Illinois v. Gates
| Court | U.S. Supreme Court |
| Writing for the Court | REHNQUIST |
| Citation | Illinois v. Gates, 462 U.S. 213, 103 S.Ct. 2317, 76 L.Ed.2d 527 (1982) |
| Decision Date | 13 October 1982 |
| Docket Number | No. 81-430,81-430 |
| Parties | ILLINOIS, Petitioner v. Lance GATES et ux |
On May 3, 1978, the Police Department of Bloomingdale, Ill., received an anonymous letter which included statements that respondents, husband and wife, were engaged in selling drugs; that the wife would drive their car to Florida on May 3 to be loaded with drugs, and the husband would fly down in a few days to drive the car back; that the car's trunk would be loaded with drugs; and that respondents presently had over $100,000 worth of drugs in their basement. Acting on the tip, a police officer determined respondents' address and learned that the husband made a reservation on a May 5 flight to Florida. Arrangements for surveillance for the flight were made with an agent of the Drug Enforcement Administration (DEA), and the surveillance disclosed that the husband took the flight, stayed overnight in a motel room registered in the wife's name, and left the following morning with a woman in a car bearing an Illinois license plate issued to the husband, heading north on an interstate highway used by travelers to the Bloomingdale area. A search warrant for respondents' residence and automobile was then obtained from an Illinois state-court judge, based on the Bloomingdale police officer's affidavit setting forth the foregoing facts and a copy of the anonymous letter. When respondents arrived at their home, the police were waiting and discovered marihuana and other contraband in respondents' car trunk and home. Prior to respondents' trial on charges of violating state drug laws, the trial court ordered suppression of all the items seized, and the Illinois Appellate Court affirmed. The Illinois Supreme Court also affirmed, holding that the letter and affidavit were inadequate to sustain a determination of probable cause for issuance of the search warrant under Aguilar v. Texas, 378 U.S. 108, 84 S.Ct. 1509, 12 L.Ed.2d 723, and Spinelli v. United States, 393 U.S. 410, 89 S.Ct. 584, 21 L.Ed.2d 637, since they failed to satisfy the "two pronged test" of (1) revealing the informant's "basis of knowledge" and (2) providing sufficient facts to establish either the informant's "veracity" or the "reliability" of the informant's report.
Held:
1. The question—which this Court requested the parties to address—whether the rule requiring the exclusion at a criminal trial of evidence obtained in violation of the Fourth Amendment should be modified so as, for example, not to require exclusion of evidence obtained in the reason- able belief that the search and seizure at issue was consistent with the Fourth Amendment will not be decided in this case, since it was not presented to or decided by the Illinois courts. Although prior decisions interpreting the "not pressed or passed on below" rule have not involved a State's failure to raise a defense to a federal right or remedy asserted below, the purposes underlying the rule are, for the most part, as applicable in such a case as in one where a party fails to assert a federal righ . The fact that the Illinois courts affirmatively applied the federal exclusionary rule does not affect the application of the "not pressed or passed on below" rule. Nor does the State's repeated opposition to respondents' substantive Fourth Amendment claims suffice to have raised the separate question whether the exclusionary rule should be modified. The extent of the continued vitality of the rule is an issue of unusual significance, and adhering scrupulously to the customary limitations on this Court's discretion promotes respect for its adjudicatory process and the stability of its decisions, and lessens the threat of untoward practical ramifications not foreseen at the time of decision. Pp. 217-224.

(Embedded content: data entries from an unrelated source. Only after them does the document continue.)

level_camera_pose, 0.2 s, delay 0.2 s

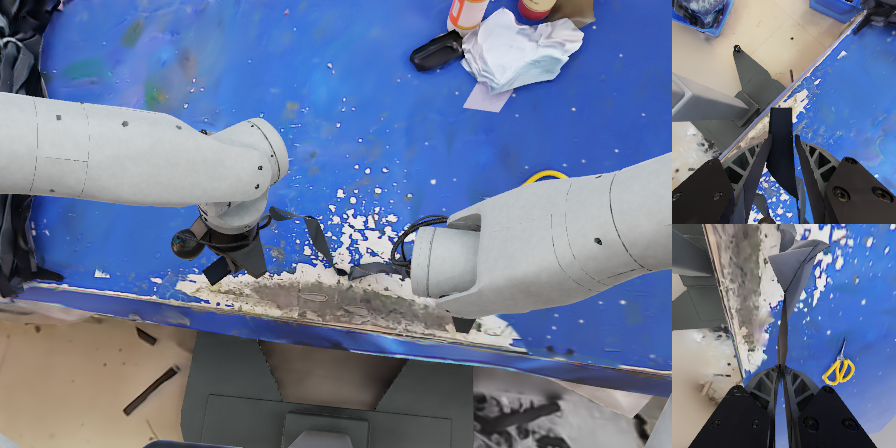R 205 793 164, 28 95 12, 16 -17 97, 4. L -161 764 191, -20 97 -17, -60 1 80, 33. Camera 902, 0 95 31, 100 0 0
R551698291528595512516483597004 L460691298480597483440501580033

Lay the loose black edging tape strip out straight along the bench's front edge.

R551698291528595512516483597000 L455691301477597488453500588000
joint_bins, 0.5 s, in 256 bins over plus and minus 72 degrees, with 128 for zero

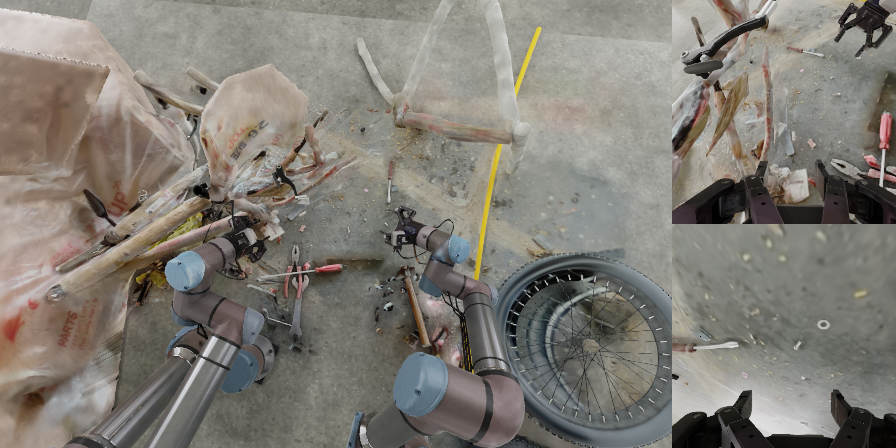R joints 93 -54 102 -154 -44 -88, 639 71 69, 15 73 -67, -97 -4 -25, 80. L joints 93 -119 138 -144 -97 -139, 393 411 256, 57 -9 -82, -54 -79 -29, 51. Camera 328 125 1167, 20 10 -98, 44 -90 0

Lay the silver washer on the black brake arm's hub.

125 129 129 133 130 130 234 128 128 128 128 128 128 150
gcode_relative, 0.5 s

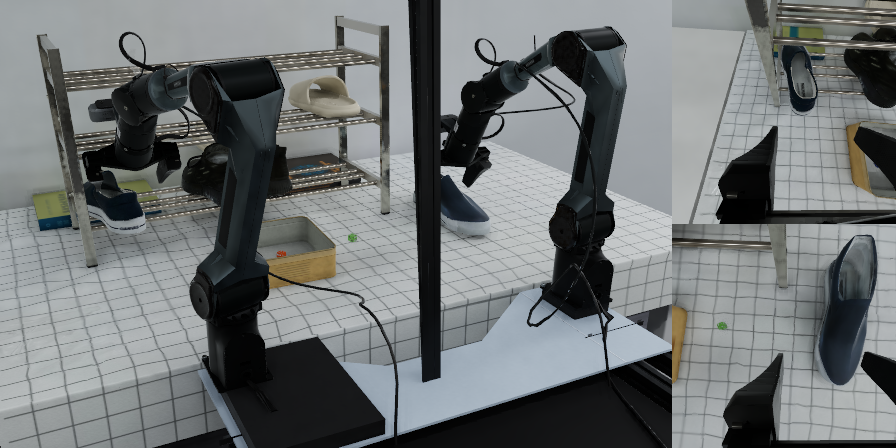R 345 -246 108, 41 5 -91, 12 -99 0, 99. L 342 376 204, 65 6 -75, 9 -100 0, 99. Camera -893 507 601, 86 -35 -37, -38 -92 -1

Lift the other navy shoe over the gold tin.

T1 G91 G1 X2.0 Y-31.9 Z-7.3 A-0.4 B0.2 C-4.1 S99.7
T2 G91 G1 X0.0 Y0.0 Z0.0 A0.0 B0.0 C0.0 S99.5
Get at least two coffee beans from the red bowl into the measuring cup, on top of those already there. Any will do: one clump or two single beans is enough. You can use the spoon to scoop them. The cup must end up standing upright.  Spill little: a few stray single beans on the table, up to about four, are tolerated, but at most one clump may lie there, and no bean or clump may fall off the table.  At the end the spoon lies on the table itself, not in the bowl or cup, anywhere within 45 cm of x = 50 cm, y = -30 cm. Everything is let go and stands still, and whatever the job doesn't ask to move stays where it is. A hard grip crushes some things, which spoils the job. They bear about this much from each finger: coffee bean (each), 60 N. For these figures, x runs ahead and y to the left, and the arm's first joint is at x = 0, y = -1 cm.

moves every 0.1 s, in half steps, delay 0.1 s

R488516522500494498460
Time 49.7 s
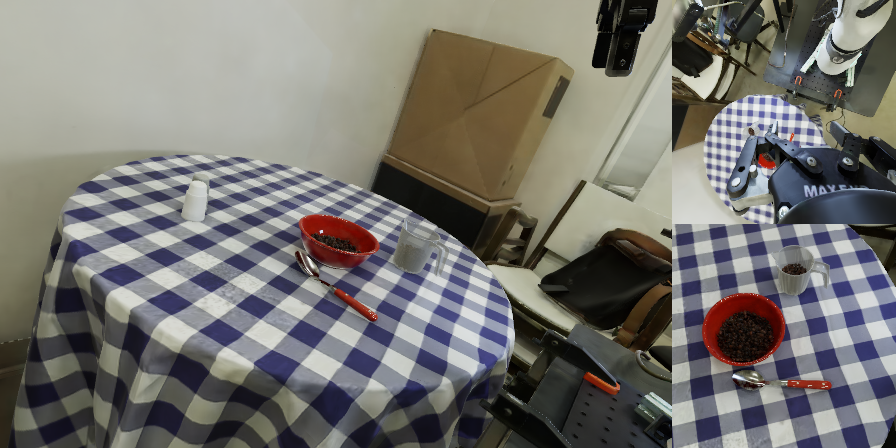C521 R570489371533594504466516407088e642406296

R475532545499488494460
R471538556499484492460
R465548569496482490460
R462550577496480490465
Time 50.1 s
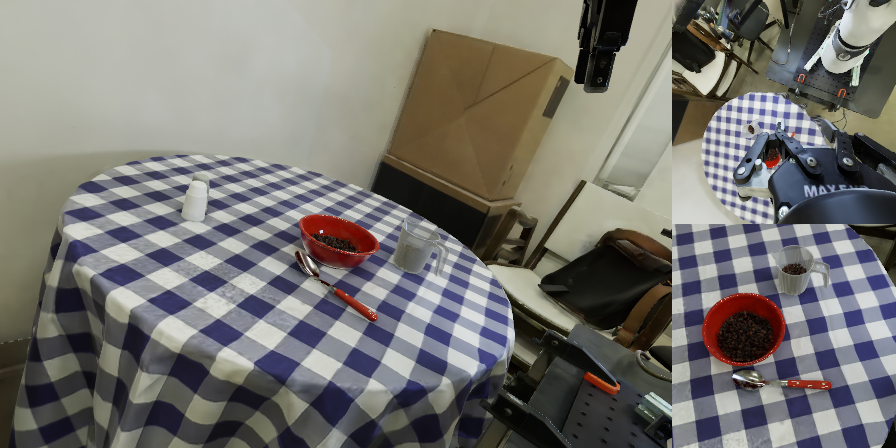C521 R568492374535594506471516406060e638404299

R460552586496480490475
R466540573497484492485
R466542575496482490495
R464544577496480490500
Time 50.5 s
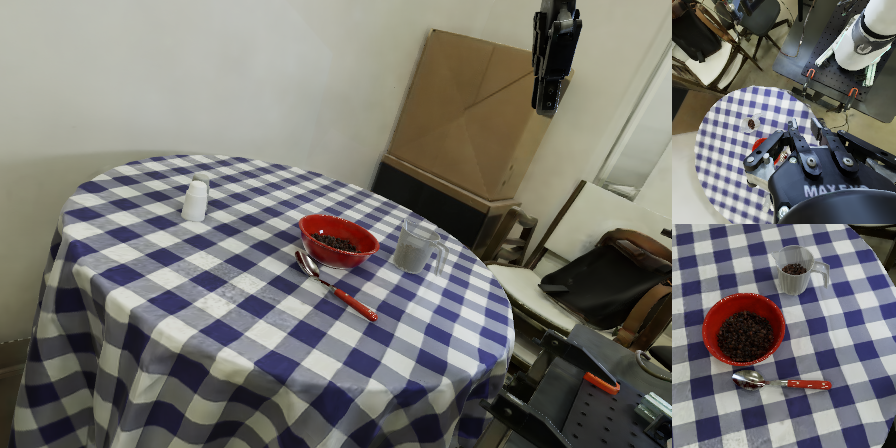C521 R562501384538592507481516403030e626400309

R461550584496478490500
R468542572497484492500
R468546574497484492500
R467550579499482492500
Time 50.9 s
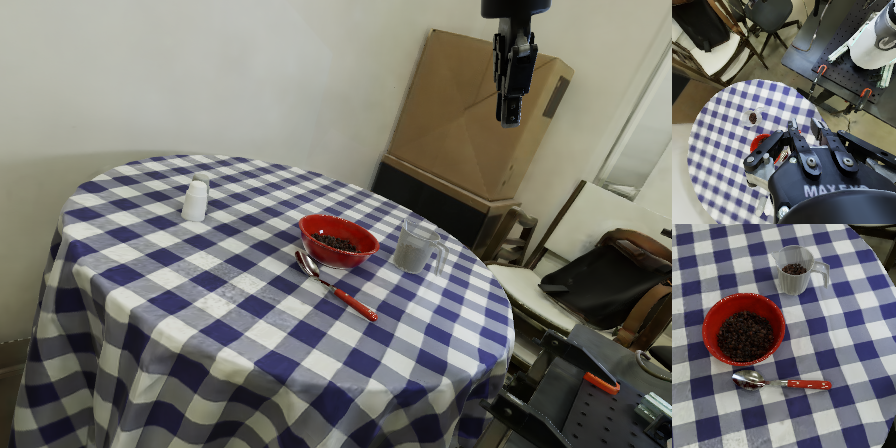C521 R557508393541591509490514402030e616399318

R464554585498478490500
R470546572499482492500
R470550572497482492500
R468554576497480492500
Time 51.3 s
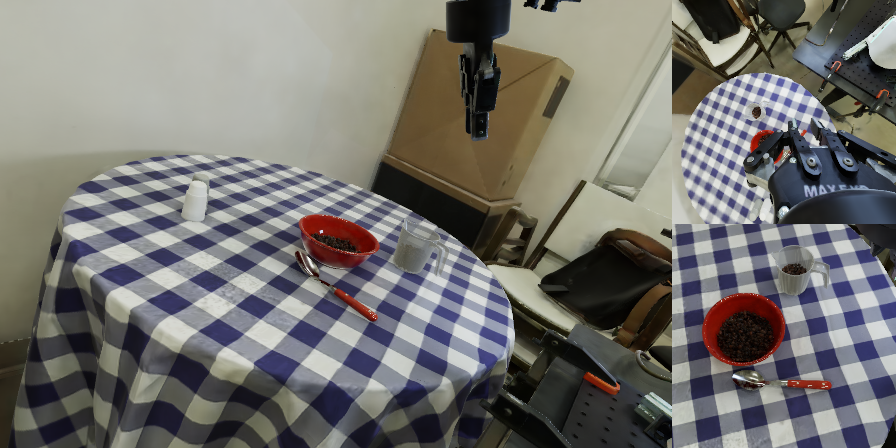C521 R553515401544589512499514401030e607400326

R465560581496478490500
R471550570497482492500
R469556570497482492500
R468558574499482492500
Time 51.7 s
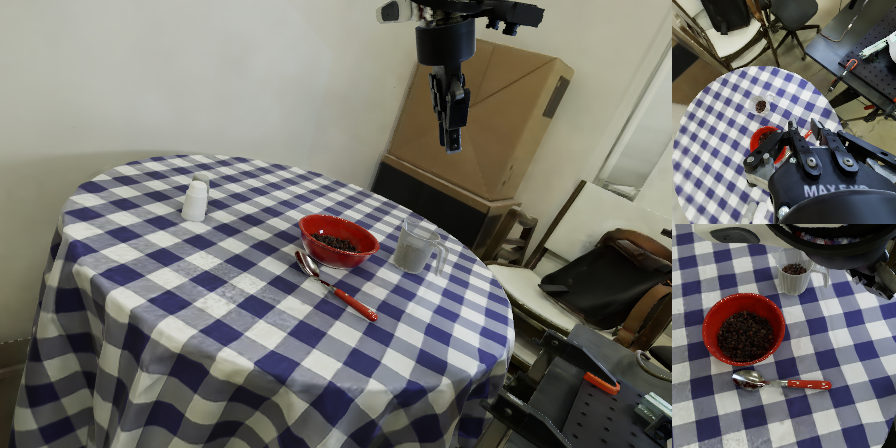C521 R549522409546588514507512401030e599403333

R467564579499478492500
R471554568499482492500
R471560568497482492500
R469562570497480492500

2. The rigid "two-pronged test" under Aguilar and Spinelli for determining whether an informant's tip establishes probable cause for issuance of a warrant is abandoned, and the "totality of the circumstances" approach that traditionally has informed probable-cause determinations is substituted in its place. The elements under the "two-pronged test" concerning the informant's "veracity," "reliability," and "basis of knowledge" should be understood simply as closely intertwined issues that may usefully illuminate the common-sense, practical question whether there is "probable cause" to believe that contraband or evidence is located in a particular place. The task of the issuing magistrate is simply to make a practical, common-sense decision whether, given all the circumstances set forth in the affidavit before him, there is a fair probability that contraband or evidence of a crime will be found in a particular place. And the duty of a reviewing court is simply to ensure that the magistrate had a substantial basis for concluding that probable cause existed. This flexible, easily applied standard will better achieve the accommodation of public and private interests that the Fourth Amendment requires than does the approach that has developed from Aguilar and Spinelli. Pp. 230-241.
3. The judge issuing the warrant had a substantial basis for concluding that probable cause to search respondents' home and car existed. Under the "totality of the circumstances" analysis, corroboration by details of an informant's tip by independent police work is of significant value. Cf. Draper v. United States, 358 U.S. 307, 79 S.Ct. 329, 3 L.Ed.2d 327. Here, even standing alone, the facts obtained through the independent investigation of the Bloomingdale police officer and the DEA at least suggested that respondents were involved in drug trafficking. In addition, the judge could rely on the anonymous letter, which had been corroborated in major part by the police officer's efforts. Pp. 241-246.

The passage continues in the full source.